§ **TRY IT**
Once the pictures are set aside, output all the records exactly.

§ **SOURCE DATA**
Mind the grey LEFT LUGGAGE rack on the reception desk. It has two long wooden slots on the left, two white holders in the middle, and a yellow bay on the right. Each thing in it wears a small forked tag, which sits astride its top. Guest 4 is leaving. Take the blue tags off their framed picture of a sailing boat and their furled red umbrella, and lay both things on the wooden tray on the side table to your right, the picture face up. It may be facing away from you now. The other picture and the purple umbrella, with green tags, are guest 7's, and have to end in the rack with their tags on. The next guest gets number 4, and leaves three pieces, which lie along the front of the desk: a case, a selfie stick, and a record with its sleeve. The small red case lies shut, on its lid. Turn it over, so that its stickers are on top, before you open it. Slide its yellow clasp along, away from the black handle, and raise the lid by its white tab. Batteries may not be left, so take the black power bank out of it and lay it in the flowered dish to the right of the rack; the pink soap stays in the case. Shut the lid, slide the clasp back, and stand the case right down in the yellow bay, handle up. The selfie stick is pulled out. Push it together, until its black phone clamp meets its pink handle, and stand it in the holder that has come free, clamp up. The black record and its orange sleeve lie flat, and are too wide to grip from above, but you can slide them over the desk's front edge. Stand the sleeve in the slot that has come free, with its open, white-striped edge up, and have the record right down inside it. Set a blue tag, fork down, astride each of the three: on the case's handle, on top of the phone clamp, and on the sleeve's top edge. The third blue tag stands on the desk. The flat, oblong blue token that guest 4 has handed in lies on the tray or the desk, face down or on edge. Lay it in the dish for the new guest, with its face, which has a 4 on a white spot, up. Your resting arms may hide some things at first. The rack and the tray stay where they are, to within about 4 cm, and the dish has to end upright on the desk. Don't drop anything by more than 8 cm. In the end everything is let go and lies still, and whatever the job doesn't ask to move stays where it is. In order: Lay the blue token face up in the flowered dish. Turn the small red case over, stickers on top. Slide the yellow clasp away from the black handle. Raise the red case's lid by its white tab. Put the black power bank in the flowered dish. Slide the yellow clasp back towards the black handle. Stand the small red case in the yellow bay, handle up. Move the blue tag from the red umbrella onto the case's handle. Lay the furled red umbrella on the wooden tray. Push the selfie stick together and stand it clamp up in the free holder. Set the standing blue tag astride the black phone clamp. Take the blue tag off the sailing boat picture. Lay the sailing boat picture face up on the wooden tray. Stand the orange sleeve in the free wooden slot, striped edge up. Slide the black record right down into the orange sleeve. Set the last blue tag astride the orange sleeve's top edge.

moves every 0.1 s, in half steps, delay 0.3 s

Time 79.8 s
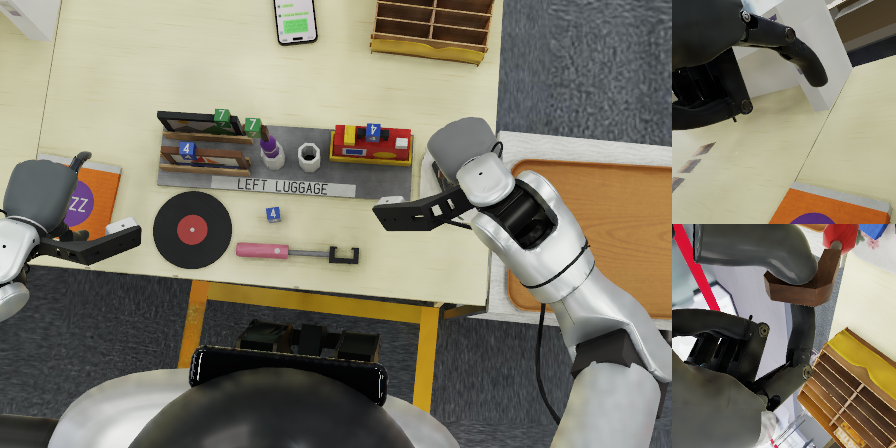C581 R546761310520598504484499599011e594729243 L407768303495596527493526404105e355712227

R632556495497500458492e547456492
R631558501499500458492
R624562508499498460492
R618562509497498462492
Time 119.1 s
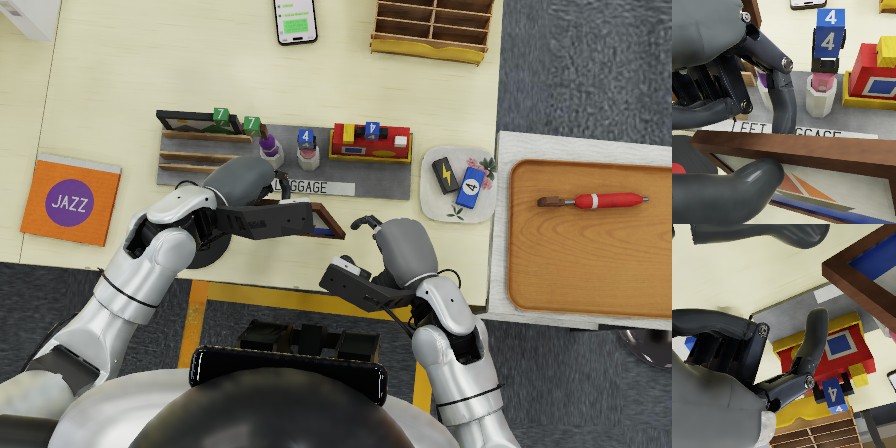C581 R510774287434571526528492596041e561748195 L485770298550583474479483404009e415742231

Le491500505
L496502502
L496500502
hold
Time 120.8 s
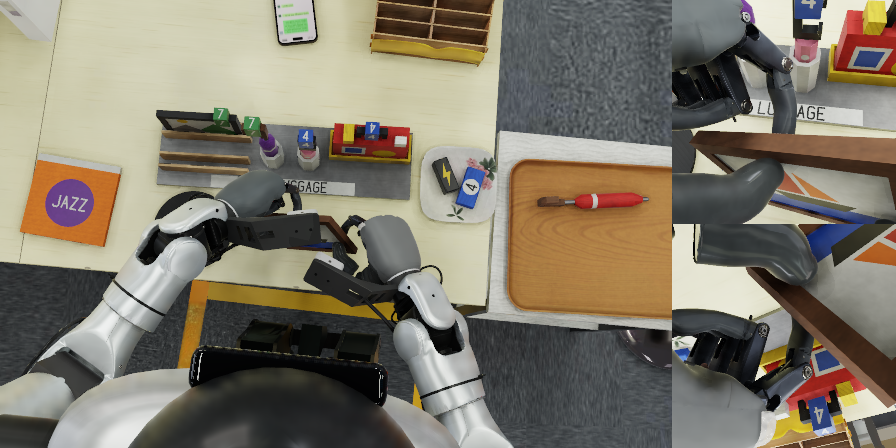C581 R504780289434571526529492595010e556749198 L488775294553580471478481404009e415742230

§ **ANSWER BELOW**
Mind the grey LEFT LUGGAGE rack on the reception desk. It has two long wooden slots on the left, two white holders in the middle, and a yellow bay on the right. Each thing in it wears a small forked tag, which sits astride its top. Guest 4 is leaving. Take the blue tags off their framed picture of a sailing boat and their furled red umbrella, and lay both things on the wooden tray on the side table to your right, the picture face up. It may be facing away from you now. The other picture and the purple umbrella, with green tags, are guest 7's, and have to end in the rack with their tags on. The next guest gets number 4, and leaves three pieces, which lie along the front of the desk: a case, a selfie stick, and a record with its sleeve. The small red case lies shut, on its lid. Turn it over, so that its stickers are on top, before you open it. Slide its yellow clasp along, away from the black handle, and raise the lid by its white tab. Batteries may not be left, so take the black power bank out of it and lay it in the flowered dish to the right of the rack; the pink soap stays in the case. Shut the lid, slide the clasp back, and stand the case right down in the yellow bay, handle up. The selfie stick is pulled out. Push it together, until its black phone clamp meets its pink handle, and stand it in the holder that has come free, clamp up. The black record and its orange sleeve lie flat, and are too wide to grip from above, but you can slide them over the desk's front edge. Stand the sleeve in the slot that has come free, with its open, white-striped edge up, and have the record right down inside it. Set a blue tag, fork down, astride each of the three: on the case's handle, on top of the phone clamp, and on the sleeve's top edge. The third blue tag stands on the desk. The flat, oblong blue token that guest 4 has handed in lies on the tray or the desk, face down or on edge. Lay it in the dish for the new guest, with its face, which has a 4 on a white spot, up. Your resting arms may hide some things at first. The rack and the tray stay where they are, to within about 4 cm, and the dish has to end upright on the desk. Don't drop anything by more than 8 cm. In the end everything is let go and lies still, and whatever the job doesn't ask to move stays where it is. In order: Lay the blue token face up in the flowered dish. Turn the small red case over, stickers on top. Slide the yellow clasp away from the black handle. Raise the red case's lid by its white tab. Put the black power bank in the flowered dish. Slide the yellow clasp back towards the black handle. Stand the small red case in the yellow bay, handle up. Move the blue tag from the red umbrella onto the case's handle. Lay the furled red umbrella on the wooden tray. Push the selfie stick together and stand it clamp up in the free holder. Set the standing blue tag astride the black phone clamp. Take the blue tag off the sailing boat picture. Lay the sailing boat picture face up on the wooden tray. Stand the orange sleeve in the free wooden slot, striped edge up. Slide the black record right down into the orange sleeve. Set the last blue tag astride the orange sleeve's top edge.

moves every 0.1 s, in half steps, delay 0.3 s

Time 79.8 s
C581 R546761310520598504484499599011e594729243 L407768303495596527493526404105e355712227

R632556495497500458492e547456492
R631558501499500458492
R624562508499498460492
R618562509497498462492
Time 119.1 s
C581 R510774287434571526528492596041e561748195 L485770298550583474479483404009e415742231

Le491500505
L496502502
L496500502
hold
Time 120.8 s
C581 R504780289434571526529492595010e556749198 L488775294553580471478481404009e415742230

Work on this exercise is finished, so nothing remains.